Learn to save money by gardening and enjoy fresh, affordable fare all season!
Do you save money by gardening in the summer? If you’ve never tried it before, now is the perfect time to start. It doesn’t have to be intimidating — or expensive. Following our tips, you’ll be able to harvest your own fruits and vegetables, cutting your grocery bill and boosting your health.
Maximize Your Savings
There are different ways to make a garden successful, just like different homeowners have their own ideas of success. Someone interested in growing rare varieties of plants might not be as concerned with savings as someone who is gardening for financial benefits. So, how do you save as much as you can while growing tasty, nutritious food?
- Start small. Gardening is tough work. Weeding is a royal pain. So is managing bugs and other pests. A huge garden will overwhelm you with the effort required to keep it in tip-top shape, so start small. Select two or three plants if you’re just starting out. This will cut down on maintenance and expense.
- Start smart. If you hate bell peppers, growing them won’t change your taste buds. Look at fruits and vegetables you really eat, and compare them with the effort and expense needed to grow them by yourself. High-yield, low-expense veggies include leafy greens, like romaine lettuce and spinach, herbs, hot peppers, tomatoes, green beans, cucumbers, and certain types of berries, like those highlighted by An Oregon Cottage.
- Put flowers to work. The bugs we talked about earlier? Some of them are actually good for your garden. You benefit by attracting more of them to your home. Savvy gardeners plant them in groups near their vegetables in order to encourage propagation. The resulting blooms also make beautiful additions to the garden and home.
Perfecting Garden Basics
The first year you plant vegetables and fruits will be the hardest, because it comes with the biggest learning curve. Don’t get down on yourself when you run into problems. Even Master Gardeners struggle with certain things. Follow these gardening basics, and you should get a fairly good yield your first time growing:
- Select a space in the sun. Most vegetables require 8 hours or more of direct sunlight a day to grow properly. You aren’t limited if you have a small – or non-existent – yard. If your yard doesn’t have one space that will work, use containers you move around or bring indoors.
- Test and treat your soil. Take a soil sample to your local extension office and have the quality tested. You’ll receive a description of factors, like acidity, which you can modify with the help of lime, compost and other products. A nursery can help you find the appropriate additives for your soil.
- Water and weed as needed. Weeding is important to keep your plants from being crowded out. Weeds will soak up the water and nutrients in the soil too, so your vegetables go without what they need to grow. How much water your plants require depend on the soil composition and plant variety, but generally, they should be good on an inch or so of water per week.

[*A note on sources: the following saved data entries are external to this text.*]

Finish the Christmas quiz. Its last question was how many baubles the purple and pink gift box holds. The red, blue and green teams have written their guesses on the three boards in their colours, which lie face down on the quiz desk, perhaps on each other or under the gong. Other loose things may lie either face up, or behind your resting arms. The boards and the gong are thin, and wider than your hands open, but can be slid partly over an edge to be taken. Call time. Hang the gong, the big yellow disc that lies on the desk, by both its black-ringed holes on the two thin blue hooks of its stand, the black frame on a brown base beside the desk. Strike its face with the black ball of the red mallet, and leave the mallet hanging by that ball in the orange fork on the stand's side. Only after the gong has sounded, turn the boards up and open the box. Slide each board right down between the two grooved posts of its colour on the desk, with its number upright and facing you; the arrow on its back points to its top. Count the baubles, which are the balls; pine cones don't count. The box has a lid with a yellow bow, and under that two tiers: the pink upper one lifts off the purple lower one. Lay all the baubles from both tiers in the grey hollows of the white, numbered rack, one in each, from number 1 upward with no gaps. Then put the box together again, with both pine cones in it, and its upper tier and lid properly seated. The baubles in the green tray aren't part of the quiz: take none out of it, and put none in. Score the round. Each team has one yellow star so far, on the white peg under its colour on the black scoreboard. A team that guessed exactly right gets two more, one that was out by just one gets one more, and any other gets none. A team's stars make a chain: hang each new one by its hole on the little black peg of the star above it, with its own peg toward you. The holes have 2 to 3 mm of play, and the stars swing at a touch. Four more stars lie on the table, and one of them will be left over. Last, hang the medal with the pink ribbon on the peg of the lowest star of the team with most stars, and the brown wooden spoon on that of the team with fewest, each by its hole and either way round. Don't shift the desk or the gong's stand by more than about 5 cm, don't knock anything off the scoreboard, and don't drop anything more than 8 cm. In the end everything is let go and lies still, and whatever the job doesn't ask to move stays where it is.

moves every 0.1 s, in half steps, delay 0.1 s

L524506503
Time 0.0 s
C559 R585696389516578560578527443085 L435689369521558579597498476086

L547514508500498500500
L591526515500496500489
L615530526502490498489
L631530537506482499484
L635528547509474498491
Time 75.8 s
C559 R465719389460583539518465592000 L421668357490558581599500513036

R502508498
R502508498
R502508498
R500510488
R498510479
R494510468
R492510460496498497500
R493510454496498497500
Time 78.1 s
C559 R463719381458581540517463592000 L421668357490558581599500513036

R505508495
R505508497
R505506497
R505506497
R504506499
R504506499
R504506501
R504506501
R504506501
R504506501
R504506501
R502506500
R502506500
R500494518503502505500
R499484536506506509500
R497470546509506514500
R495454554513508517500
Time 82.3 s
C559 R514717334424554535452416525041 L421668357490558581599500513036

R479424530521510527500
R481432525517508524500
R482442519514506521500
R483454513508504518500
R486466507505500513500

Over time, you’ll learn the nuances of the plants you bring into your garden. Some grow better with buddy plant combinations, like mint and cabbage. Others grow better with more or less water. Still other plants thrive with periodic doses of liquid fertilizer or after you harvest them the first time. Learning the basics allows you to get comfortable gardening for food and maximizing every dollar you spend on it in the future.